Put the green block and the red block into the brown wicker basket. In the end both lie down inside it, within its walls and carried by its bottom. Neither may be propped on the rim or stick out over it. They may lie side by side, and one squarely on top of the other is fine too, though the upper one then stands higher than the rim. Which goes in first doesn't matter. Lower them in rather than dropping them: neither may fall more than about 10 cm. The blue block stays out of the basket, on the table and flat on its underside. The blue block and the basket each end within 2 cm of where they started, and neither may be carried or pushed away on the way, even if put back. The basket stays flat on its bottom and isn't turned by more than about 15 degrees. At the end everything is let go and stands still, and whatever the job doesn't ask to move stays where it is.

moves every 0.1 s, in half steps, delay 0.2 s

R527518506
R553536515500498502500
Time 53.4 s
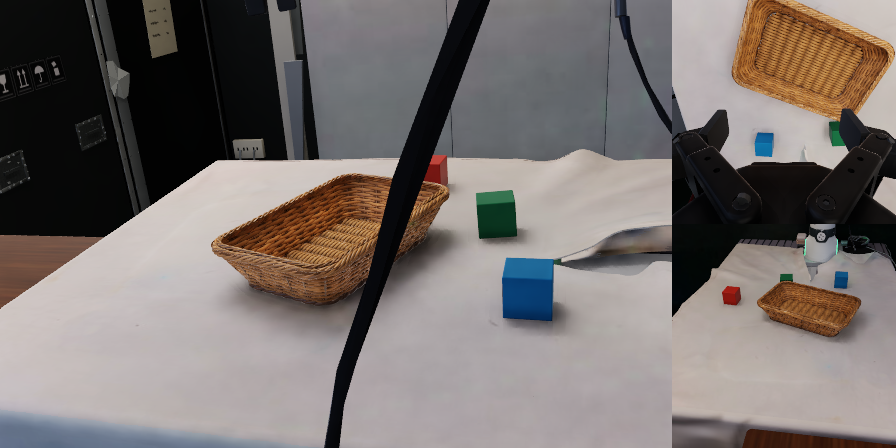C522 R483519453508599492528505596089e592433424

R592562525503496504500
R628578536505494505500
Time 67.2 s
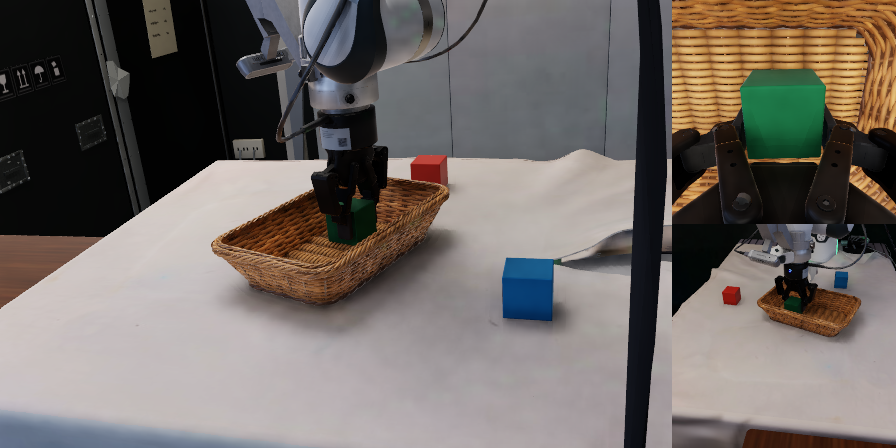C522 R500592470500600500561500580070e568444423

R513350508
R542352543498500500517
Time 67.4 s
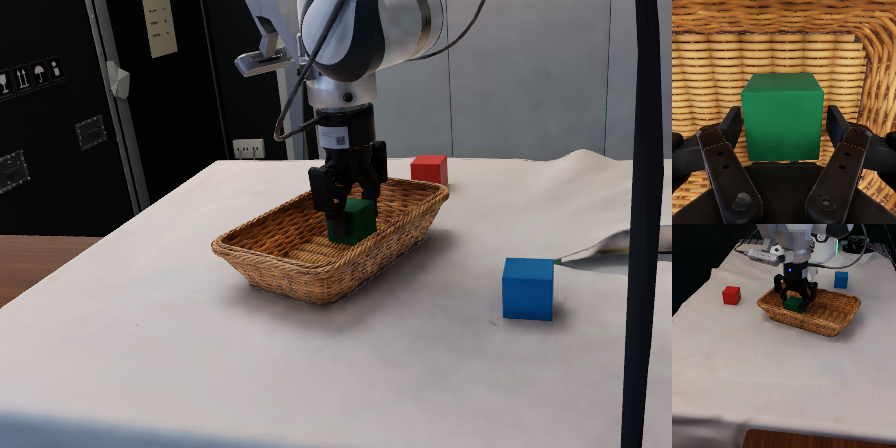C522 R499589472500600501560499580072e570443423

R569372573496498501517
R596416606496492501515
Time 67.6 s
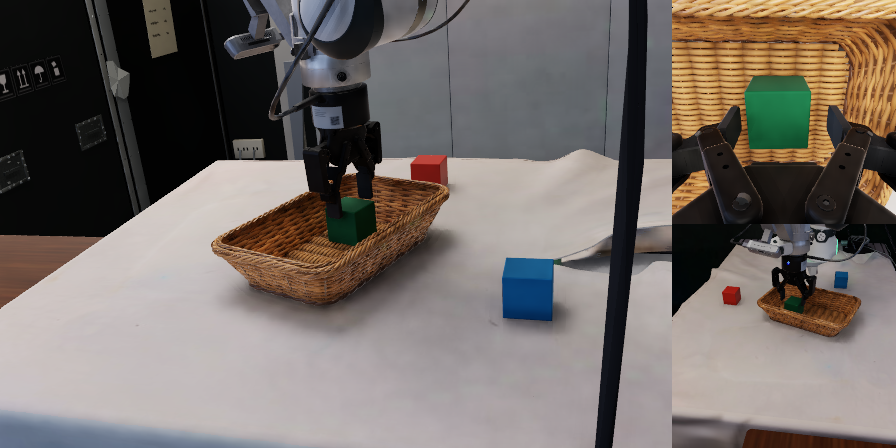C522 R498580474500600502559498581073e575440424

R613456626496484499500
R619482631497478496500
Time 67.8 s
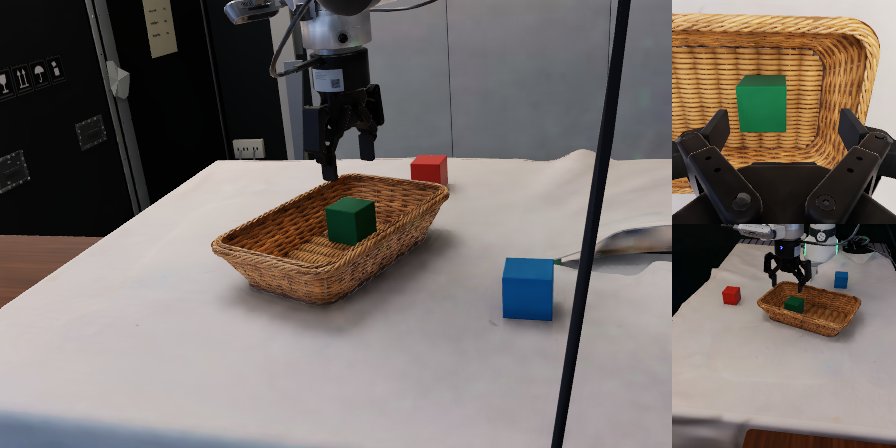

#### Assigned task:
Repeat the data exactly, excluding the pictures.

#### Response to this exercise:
Put the green block and the red block into the brown wicker basket. In the end both lie down inside it, within its walls and carried by its bottom. Neither may be propped on the rim or stick out over it. They may lie side by side, and one squarely on top of the other is fine too, though the upper one then stands higher than the rim. Which goes in first doesn't matter. Lower them in rather than dropping them: neither may fall more than about 10 cm. The blue block stays out of the basket, on the table and flat on its underside. The blue block and the basket each end within 2 cm of where they started, and neither may be carried or pushed away on the way, even if put back. The basket stays flat on its bottom and isn't turned by more than about 15 degrees. At the end everything is let go and stands still, and whatever the job doesn't ask to move stays where it is.

moves every 0.1 s, in half steps, delay 0.2 s

R527518506
R553536515500498502500
Time 53.4 s
C522 R483519453508599492528505596089e592433424

R592562525503496504500
R628578536505494505500
Time 67.2 s
C522 R500592470500600500561500580070e568444423

R513350508
R542352543498500500517
Time 67.4 s
C522 R499589472500600501560499580072e570443423

R569372573496498501517
R596416606496492501515
Time 67.6 s
C522 R498580474500600502559498581073e575440424

R613456626496484499500
R619482631497478496500
Time 67.8 s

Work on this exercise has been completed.